= Alexander McNutt (colonist) =

Canadian politician

Alexander McNutt (1725, near Derry, Ireland – 1811, Lexington, Virginia) was a British Army officer, colonist and land agent, responsible for seeing an approximate 500 Ulster Scottish emigrants arrive in Nova Scotia during the early 1760s.

McNutt emigrated to America some time before 1753 by which time he had settled in the town of Staunton, Virginia. In 1756 he was an officer in the Virginia militia on Major Andrew Lewis's Sandy Creek Expedition against the Shawnees on the Ohio River. By September 1758 McNutt had relocated to Londonderry, New Hampshire, a town settled by Ulster Scots.

Between April and November 1760, McNutt served as a Massachusetts captain at Fort Cumberland near the present-day border between Nova Scotia and New Brunswick, five years after the Expulsion of the Acadians. It was during this time that he became involved in the colonization of Nova Scotia. He concerned himself with the Cobequid Townships of Truro and Londonderry.

Through McNutt's efforts, a group of fifty families from New Hampshire arrived in the spring of 1761 in the Cobequid (Truro) area of Nova Scotia. He had several proposals for settlement of some 7,000 to 8,000 Protestant Irish in Nova Scotia accepted by the Board of Trade in London, but he was not successful in getting the support of the Privy Council who feared such an out-migration would harm British interests in Ireland. He nevertheless went to the Ulster with just the Board of Trade's approval to seek out emigrants. In the spring of 1761 he advertised throughout Ulster with an offer to "industrious farmers and useful mechanics" of 200 acre of land to the head of a family and 50 to each member.

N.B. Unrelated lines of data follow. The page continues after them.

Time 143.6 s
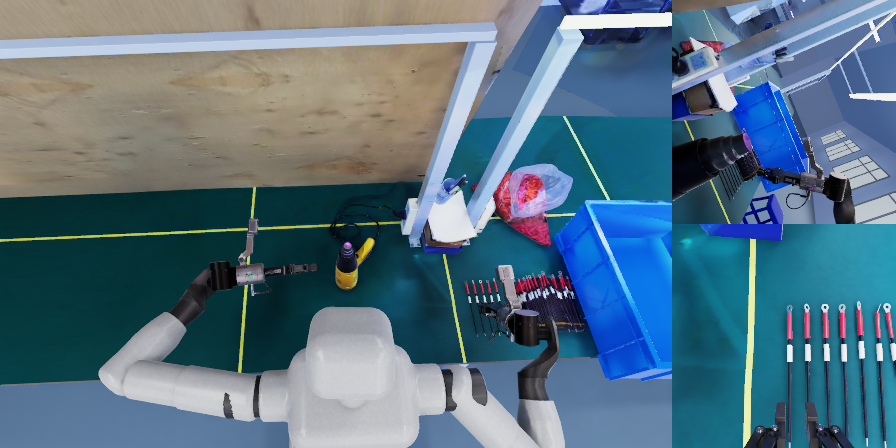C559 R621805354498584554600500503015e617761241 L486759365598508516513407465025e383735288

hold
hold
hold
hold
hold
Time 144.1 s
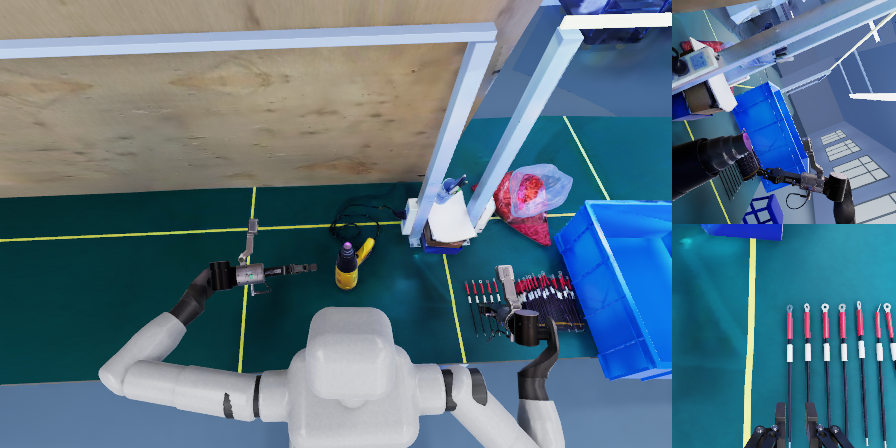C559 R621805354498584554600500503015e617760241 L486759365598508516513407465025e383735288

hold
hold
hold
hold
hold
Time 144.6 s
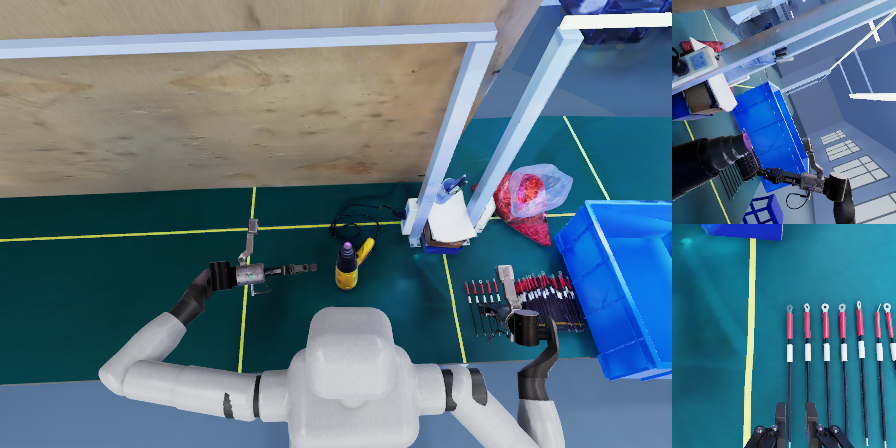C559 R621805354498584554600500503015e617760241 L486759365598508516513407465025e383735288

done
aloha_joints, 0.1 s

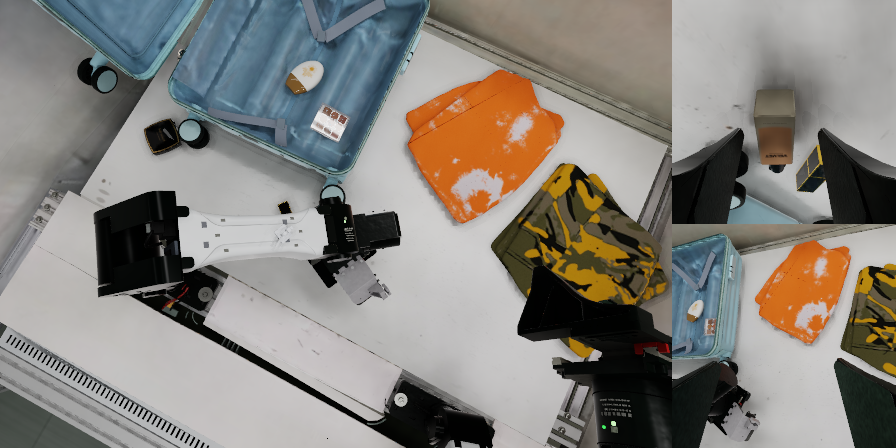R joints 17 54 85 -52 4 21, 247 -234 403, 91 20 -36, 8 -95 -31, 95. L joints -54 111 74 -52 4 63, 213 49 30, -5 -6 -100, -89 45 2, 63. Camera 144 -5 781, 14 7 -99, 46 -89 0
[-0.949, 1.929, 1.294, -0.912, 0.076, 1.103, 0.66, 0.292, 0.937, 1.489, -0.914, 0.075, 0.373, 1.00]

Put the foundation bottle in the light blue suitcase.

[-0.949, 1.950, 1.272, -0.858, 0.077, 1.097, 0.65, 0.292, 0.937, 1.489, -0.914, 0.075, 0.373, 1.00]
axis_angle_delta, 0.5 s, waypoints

His effort resulted in 300 colonists arriving in Halifax in October on the ships Hopewell and Nancy.

The next autumn, 170 more settlers arrived out of Londonderry on the same two ships and settled the New Dublin area in present-day Lunenburg County and elsewhere in the province. McNutt also worked to settle a group of disbanded New England soldiers, which included Israel Perley, along the Saint John River. In 1764 he began negotiations with John Hughes of Philadelphia, an undertaking that culminated two years later with 60 Pennsylvania-German settlers establishing The Township of Monckton on the Petitcodiac River.

Plans for huge settlements on some 2300000 acre of land fell through as the land boom in Nova Scotia petered out by the mid-1760s. McNutt spent time in the later part of the decade living with his brother on McNutt Island in Rosebay Harbour (near present-day Shelburne) as well as in the Cobequid region where he appeared in the 1771 census. He seems to have supported himself at this time cutting timber.

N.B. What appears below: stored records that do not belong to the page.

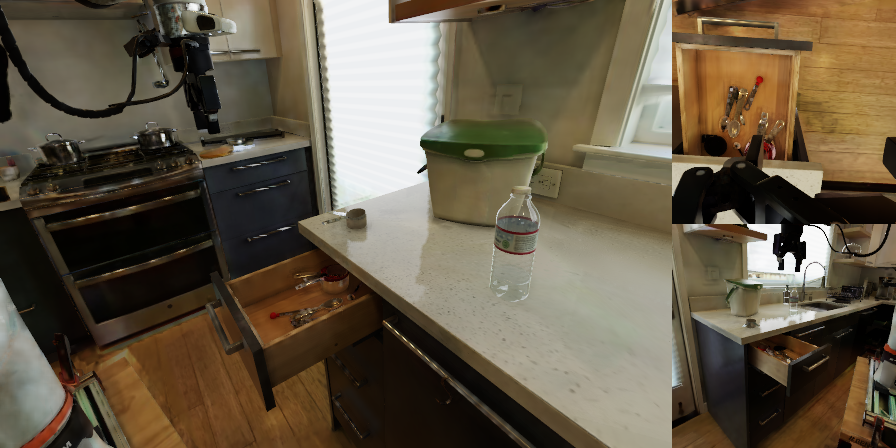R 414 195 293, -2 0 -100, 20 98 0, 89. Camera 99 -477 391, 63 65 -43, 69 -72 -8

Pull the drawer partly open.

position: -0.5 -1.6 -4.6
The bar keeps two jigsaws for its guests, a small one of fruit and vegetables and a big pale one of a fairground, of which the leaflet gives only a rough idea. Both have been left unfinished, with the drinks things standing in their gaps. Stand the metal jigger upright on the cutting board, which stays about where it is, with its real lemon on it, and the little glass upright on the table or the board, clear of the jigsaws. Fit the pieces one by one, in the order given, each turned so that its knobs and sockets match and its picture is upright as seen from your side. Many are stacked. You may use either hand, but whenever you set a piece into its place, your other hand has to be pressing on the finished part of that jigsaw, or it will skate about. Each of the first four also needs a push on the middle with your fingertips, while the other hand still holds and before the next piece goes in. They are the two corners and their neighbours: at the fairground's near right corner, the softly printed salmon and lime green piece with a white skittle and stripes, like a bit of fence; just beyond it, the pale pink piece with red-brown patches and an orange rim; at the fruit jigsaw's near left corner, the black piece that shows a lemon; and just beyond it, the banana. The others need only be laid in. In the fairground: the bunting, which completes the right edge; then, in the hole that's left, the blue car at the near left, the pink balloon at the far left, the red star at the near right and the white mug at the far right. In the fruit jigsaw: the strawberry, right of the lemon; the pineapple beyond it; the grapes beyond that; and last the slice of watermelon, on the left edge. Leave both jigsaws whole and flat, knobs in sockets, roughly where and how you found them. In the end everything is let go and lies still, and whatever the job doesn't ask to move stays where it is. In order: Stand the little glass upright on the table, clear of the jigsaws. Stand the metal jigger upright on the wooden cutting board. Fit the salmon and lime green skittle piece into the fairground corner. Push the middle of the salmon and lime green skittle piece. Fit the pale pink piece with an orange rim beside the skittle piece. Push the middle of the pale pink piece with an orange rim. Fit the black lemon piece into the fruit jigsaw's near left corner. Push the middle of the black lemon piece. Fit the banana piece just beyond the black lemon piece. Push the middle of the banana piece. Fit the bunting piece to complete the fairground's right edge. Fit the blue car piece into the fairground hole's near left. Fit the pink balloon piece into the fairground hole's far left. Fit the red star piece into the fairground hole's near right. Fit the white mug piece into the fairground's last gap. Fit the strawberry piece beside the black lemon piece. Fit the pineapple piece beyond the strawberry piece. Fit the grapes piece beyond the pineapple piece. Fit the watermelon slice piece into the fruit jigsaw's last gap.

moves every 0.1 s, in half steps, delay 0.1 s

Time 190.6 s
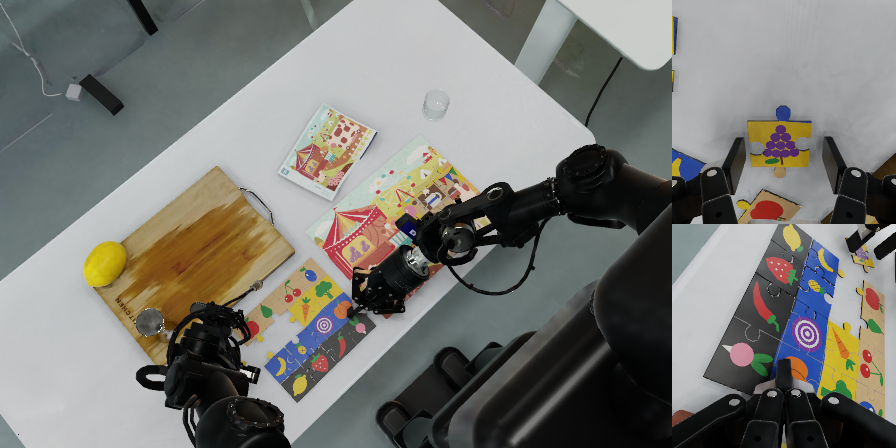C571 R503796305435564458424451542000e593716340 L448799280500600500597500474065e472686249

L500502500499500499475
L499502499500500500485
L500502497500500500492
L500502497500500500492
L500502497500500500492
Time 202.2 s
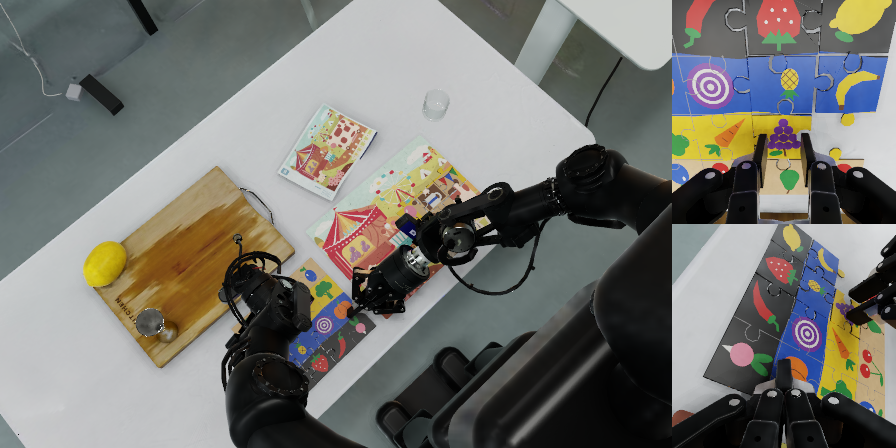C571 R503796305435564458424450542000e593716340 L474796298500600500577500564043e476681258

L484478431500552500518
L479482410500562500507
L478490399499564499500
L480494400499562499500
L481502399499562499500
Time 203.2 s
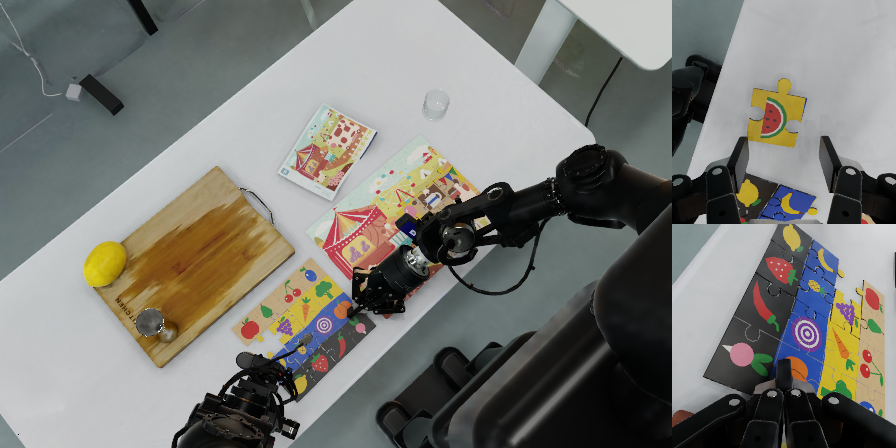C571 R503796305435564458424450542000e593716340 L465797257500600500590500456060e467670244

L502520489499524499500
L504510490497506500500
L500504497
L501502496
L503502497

He was elected on October 26, 1767 to the General Assembly of Nova Scotia for Londonderry Township, but his seat was declared vacant on Nov. 8, 1769.

He was ordered to pay several debts and forced to sell his land at Port Roseway. Other land he held on the Minas Basin, on Beaver Harbour, and on the eastern coastal boundary of the Philadelphia grant in Pictou were escheated. He left the colony around 1780, returned around 1786, and left for good in 1794 and finally settled in Rockbridge County, Virginia in 1796.

McNutt rose to the army rank of colonel.